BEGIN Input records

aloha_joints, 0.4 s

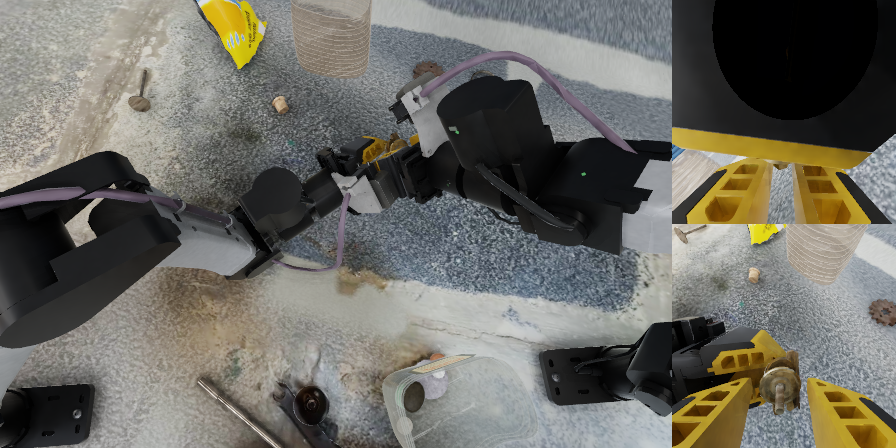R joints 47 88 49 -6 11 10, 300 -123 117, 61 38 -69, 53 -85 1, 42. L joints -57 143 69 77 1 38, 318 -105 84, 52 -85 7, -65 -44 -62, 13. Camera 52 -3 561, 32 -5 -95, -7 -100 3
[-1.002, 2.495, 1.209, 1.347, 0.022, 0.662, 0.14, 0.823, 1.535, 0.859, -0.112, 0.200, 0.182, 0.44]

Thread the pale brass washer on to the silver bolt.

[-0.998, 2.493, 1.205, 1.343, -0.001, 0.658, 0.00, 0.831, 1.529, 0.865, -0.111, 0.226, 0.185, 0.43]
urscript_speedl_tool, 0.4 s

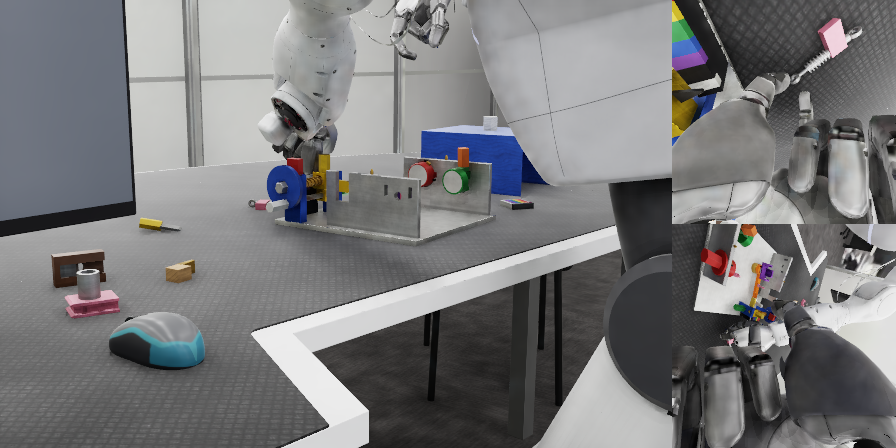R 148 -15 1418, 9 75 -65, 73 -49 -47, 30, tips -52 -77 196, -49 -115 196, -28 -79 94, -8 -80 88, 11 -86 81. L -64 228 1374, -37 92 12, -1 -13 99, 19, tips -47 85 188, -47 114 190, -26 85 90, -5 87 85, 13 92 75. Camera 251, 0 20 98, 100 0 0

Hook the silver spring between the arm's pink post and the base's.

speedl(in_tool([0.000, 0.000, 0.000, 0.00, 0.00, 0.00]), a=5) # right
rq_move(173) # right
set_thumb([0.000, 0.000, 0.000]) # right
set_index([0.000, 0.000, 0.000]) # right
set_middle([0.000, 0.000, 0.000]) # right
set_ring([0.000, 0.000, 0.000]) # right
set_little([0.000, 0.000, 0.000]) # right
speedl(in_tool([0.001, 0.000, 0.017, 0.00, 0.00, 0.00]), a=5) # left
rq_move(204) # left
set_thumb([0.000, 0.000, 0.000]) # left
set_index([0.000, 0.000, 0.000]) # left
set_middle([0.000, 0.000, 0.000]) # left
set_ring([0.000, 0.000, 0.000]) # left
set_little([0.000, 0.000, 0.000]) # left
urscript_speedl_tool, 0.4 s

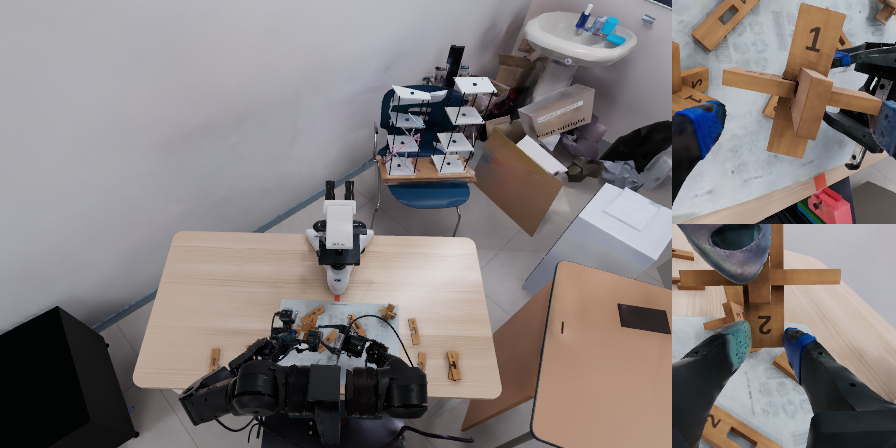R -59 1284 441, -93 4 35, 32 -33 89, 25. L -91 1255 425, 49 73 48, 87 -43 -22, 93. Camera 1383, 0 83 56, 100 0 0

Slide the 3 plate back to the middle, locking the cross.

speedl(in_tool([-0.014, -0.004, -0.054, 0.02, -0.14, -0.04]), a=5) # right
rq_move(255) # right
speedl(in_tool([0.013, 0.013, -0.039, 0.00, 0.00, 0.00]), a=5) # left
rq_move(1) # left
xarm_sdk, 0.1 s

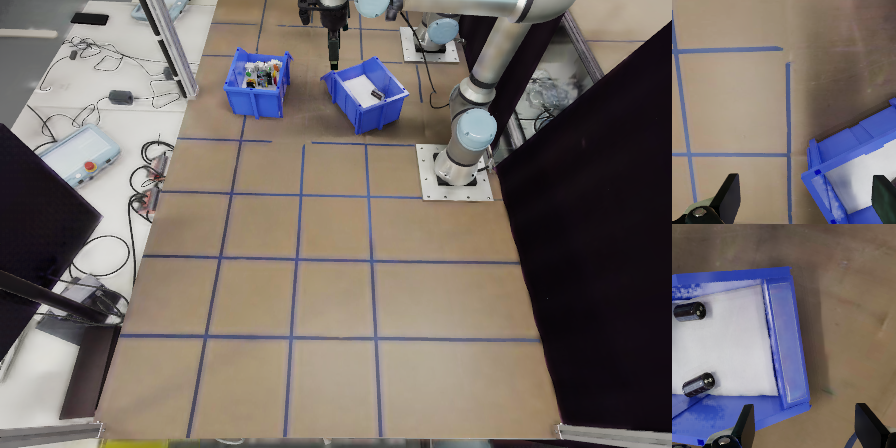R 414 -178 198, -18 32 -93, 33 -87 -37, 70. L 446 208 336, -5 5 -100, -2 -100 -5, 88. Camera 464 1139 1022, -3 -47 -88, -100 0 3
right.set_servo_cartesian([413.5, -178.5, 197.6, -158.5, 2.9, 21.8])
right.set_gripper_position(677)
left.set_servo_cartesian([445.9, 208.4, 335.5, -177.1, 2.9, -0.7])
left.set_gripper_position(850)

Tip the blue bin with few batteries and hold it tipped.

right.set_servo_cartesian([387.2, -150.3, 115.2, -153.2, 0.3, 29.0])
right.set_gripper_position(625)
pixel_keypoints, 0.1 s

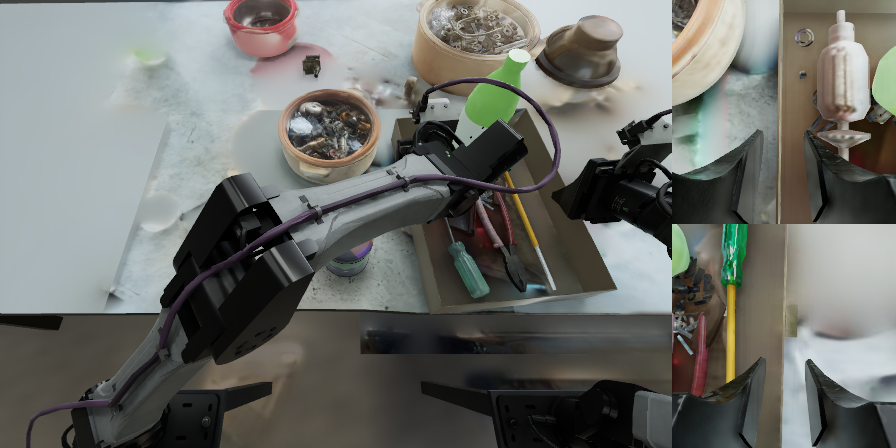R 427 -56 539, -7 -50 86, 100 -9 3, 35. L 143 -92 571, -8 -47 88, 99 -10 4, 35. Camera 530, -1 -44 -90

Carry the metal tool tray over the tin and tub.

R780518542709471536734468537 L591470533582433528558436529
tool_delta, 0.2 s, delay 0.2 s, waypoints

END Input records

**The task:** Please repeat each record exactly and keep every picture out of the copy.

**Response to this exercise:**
aloha_joints, 0.4 s

R joints 47 88 49 -6 11 10, 300 -123 117, 61 38 -69, 53 -85 1, 42. L joints -57 143 69 77 1 38, 318 -105 84, 52 -85 7, -65 -44 -62, 13. Camera 52 -3 561, 32 -5 -95, -7 -100 3
[-1.002, 2.495, 1.209, 1.347, 0.022, 0.662, 0.14, 0.823, 1.535, 0.859, -0.112, 0.200, 0.182, 0.44]

Thread the pale brass washer on to the silver bolt.

[-0.998, 2.493, 1.205, 1.343, -0.001, 0.658, 0.00, 0.831, 1.529, 0.865, -0.111, 0.226, 0.185, 0.43]
urscript_speedl_tool, 0.4 s

R 148 -15 1418, 9 75 -65, 73 -49 -47, 30, tips -52 -77 196, -49 -115 196, -28 -79 94, -8 -80 88, 11 -86 81. L -64 228 1374, -37 92 12, -1 -13 99, 19, tips -47 85 188, -47 114 190, -26 85 90, -5 87 85, 13 92 75. Camera 251, 0 20 98, 100 0 0

Hook the silver spring between the arm's pink post and the base's.

speedl(in_tool([0.000, 0.000, 0.000, 0.00, 0.00, 0.00]), a=5) # right
rq_move(173) # right
set_thumb([0.000, 0.000, 0.000]) # right
set_index([0.000, 0.000, 0.000]) # right
set_middle([0.000, 0.000, 0.000]) # right
set_ring([0.000, 0.000, 0.000]) # right
set_little([0.000, 0.000, 0.000]) # right
speedl(in_tool([0.001, 0.000, 0.017, 0.00, 0.00, 0.00]), a=5) # left
rq_move(204) # left
set_thumb([0.000, 0.000, 0.000]) # left
set_index([0.000, 0.000, 0.000]) # left
set_middle([0.000, 0.000, 0.000]) # left
set_ring([0.000, 0.000, 0.000]) # left
set_little([0.000, 0.000, 0.000]) # left
urscript_speedl_tool, 0.4 s

R -59 1284 441, -93 4 35, 32 -33 89, 25. L -91 1255 425, 49 73 48, 87 -43 -22, 93. Camera 1383, 0 83 56, 100 0 0

Slide the 3 plate back to the middle, locking the cross.

speedl(in_tool([-0.014, -0.004, -0.054, 0.02, -0.14, -0.04]), a=5) # right
rq_move(255) # right
speedl(in_tool([0.013, 0.013, -0.039, 0.00, 0.00, 0.00]), a=5) # left
rq_move(1) # left
xarm_sdk, 0.1 s

R 414 -178 198, -18 32 -93, 33 -87 -37, 70. L 446 208 336, -5 5 -100, -2 -100 -5, 88. Camera 464 1139 1022, -3 -47 -88, -100 0 3
right.set_servo_cartesian([413.5, -178.5, 197.6, -158.5, 2.9, 21.8])
right.set_gripper_position(677)
left.set_servo_cartesian([445.9, 208.4, 335.5, -177.1, 2.9, -0.7])
left.set_gripper_position(850)

Tip the blue bin with few batteries and hold it tipped.

right.set_servo_cartesian([387.2, -150.3, 115.2, -153.2, 0.3, 29.0])
right.set_gripper_position(625)
pixel_keypoints, 0.1 s

R 427 -56 539, -7 -50 86, 100 -9 3, 35. L 143 -92 571, -8 -47 88, 99 -10 4, 35. Camera 530, -1 -44 -90

Carry the metal tool tray over the tin and tub.

R780518542709471536734468537 L591470533582433528558436529
tool_delta, 0.2 s, delay 0.2 s, waypoints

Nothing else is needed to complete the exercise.